Create an aggregation which represent the number of tweet for each minute
You will have to:
- read a json file which contains 500 tweets
- extract date from each tweet
- Count the number of tweets for each minute
- Write result in a separate file
sample/tweets.json
looks like
[
{
"id_str": "687345183503994880",
"text": "We're #hiring! Read about our latest #job opening here: Key Holder - https://t.co/DJUvBlpK7b #ElPaso, TX #CareerArc",
/*
...
*/
"timestamp_ms": "1452710836660",
/*
...
*/
"created_at": "2016-01-13T18:47:16.660Z"
},
/*
...
*/
Use one of the two fields timestamp_ms
or created_at
to aggregate tweets
Note: tweet with "created_at": "2016-01-13T18:47:16.660Z"

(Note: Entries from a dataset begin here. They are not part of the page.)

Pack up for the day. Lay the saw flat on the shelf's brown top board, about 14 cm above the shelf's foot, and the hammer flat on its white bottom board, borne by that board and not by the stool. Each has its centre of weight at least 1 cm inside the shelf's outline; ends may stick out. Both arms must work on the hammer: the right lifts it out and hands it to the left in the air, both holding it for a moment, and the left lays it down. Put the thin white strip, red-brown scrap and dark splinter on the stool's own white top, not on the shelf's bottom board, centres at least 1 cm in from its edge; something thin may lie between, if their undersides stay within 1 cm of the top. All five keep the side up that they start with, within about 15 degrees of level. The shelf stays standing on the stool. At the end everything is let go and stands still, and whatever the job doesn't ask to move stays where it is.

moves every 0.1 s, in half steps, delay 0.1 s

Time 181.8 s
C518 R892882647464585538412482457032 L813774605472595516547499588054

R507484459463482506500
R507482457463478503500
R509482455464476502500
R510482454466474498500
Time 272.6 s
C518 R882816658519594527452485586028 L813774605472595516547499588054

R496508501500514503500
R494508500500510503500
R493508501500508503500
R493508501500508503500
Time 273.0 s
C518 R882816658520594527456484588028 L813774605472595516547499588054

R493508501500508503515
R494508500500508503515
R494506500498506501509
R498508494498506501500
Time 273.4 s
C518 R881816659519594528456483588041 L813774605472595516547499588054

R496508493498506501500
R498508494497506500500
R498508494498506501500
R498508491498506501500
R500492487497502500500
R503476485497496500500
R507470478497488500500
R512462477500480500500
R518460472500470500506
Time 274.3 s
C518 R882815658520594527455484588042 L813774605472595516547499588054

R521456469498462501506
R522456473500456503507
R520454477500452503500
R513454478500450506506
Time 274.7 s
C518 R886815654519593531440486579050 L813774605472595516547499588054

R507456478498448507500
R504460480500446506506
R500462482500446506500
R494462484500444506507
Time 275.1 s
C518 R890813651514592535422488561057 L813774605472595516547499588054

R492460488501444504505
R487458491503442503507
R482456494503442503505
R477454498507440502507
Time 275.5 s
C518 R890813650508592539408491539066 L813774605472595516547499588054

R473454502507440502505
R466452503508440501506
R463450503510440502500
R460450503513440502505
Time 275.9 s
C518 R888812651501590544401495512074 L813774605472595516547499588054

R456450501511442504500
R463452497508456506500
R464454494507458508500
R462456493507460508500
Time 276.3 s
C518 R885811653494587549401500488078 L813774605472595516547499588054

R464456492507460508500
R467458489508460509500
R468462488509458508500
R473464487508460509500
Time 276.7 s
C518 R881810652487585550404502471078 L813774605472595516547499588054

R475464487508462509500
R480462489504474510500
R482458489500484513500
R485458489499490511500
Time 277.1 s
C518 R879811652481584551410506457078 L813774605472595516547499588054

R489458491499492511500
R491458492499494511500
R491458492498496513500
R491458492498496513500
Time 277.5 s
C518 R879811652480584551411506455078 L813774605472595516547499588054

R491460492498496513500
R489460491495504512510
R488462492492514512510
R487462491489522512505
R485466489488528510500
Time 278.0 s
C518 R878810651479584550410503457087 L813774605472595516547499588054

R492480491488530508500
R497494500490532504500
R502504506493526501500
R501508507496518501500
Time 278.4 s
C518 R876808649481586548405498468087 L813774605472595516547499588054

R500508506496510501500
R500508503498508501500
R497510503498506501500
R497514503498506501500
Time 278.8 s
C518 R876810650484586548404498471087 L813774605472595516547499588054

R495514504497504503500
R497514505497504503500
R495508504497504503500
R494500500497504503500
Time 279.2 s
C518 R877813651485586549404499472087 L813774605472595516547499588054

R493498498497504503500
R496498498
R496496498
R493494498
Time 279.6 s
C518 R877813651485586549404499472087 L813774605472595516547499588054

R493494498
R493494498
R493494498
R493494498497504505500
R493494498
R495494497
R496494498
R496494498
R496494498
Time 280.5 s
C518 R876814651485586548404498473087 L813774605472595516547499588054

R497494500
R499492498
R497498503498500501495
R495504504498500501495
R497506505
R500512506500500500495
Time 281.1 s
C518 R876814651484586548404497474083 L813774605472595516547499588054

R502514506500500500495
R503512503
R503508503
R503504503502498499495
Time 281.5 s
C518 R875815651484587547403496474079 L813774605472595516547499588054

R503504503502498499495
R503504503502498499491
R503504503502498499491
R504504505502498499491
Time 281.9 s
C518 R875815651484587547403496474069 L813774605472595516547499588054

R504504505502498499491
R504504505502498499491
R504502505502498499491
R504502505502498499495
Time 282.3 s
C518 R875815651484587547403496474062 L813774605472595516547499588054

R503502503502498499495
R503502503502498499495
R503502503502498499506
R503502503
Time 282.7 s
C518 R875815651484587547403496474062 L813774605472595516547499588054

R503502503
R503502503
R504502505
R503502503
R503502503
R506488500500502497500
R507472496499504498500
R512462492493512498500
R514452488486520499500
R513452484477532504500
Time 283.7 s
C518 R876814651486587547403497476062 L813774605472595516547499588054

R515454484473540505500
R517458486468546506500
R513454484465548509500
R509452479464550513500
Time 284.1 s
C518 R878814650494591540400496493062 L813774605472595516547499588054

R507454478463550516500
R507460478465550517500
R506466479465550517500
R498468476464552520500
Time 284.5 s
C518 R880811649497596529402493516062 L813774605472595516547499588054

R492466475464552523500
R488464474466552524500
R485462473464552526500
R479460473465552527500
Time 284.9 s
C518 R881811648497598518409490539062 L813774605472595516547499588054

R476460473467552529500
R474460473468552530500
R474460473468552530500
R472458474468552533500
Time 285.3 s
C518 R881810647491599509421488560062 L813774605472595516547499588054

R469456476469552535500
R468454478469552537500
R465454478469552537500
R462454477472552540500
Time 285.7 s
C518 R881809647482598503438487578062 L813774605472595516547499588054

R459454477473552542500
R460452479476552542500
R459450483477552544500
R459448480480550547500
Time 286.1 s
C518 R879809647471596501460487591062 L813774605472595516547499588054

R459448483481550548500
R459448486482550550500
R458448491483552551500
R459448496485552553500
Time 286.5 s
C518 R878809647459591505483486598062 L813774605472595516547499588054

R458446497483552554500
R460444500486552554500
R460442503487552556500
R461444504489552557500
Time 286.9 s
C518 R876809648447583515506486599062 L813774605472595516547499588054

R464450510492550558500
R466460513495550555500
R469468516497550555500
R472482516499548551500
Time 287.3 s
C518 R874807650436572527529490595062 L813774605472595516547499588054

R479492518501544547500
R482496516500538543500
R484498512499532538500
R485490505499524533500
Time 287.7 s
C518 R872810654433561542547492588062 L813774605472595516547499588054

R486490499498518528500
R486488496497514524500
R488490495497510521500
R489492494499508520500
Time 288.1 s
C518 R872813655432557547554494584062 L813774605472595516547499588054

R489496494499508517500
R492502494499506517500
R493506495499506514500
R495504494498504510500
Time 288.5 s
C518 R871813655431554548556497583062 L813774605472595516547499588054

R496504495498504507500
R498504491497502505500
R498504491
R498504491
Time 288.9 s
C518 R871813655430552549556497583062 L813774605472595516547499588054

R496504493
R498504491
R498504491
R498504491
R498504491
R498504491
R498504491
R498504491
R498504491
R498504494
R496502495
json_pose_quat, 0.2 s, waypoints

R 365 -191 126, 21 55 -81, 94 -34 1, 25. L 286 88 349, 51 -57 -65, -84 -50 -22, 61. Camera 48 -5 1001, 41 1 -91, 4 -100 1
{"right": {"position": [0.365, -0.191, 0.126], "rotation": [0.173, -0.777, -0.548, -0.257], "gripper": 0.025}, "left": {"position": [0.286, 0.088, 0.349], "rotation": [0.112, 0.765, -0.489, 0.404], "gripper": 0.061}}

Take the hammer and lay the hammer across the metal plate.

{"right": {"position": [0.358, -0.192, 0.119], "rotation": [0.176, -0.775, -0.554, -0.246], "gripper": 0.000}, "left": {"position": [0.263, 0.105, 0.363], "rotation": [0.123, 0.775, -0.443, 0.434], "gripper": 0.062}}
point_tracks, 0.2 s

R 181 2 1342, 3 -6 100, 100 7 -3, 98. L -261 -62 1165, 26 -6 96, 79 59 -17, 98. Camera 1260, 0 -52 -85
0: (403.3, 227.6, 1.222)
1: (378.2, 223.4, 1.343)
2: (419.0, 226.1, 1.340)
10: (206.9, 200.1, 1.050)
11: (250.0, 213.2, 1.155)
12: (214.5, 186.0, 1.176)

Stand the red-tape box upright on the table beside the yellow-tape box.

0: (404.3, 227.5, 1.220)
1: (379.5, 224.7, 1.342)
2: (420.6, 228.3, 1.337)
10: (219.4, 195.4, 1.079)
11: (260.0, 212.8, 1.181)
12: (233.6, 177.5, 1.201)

Should be aggregate at the previous minute (18:47)
Never to the next minute, even if seconds are closer to the next one
18h 46m 16s => 18h46
18h 46m 59s => 18h46
18h 47m 20s => 18h47
Write your result in result.json
Output file should look like this
[{
"time": 1453199640000
"count": 12
},{
"time": 1453199700000
"count": 12
}
/* ... */
]
time
is the timestamp of the previous minute.count
is the number of tweet for this minute.
Fork the project, code your solution, then create a Pull Request to provide your solution.
Feel free to code with your favorite language.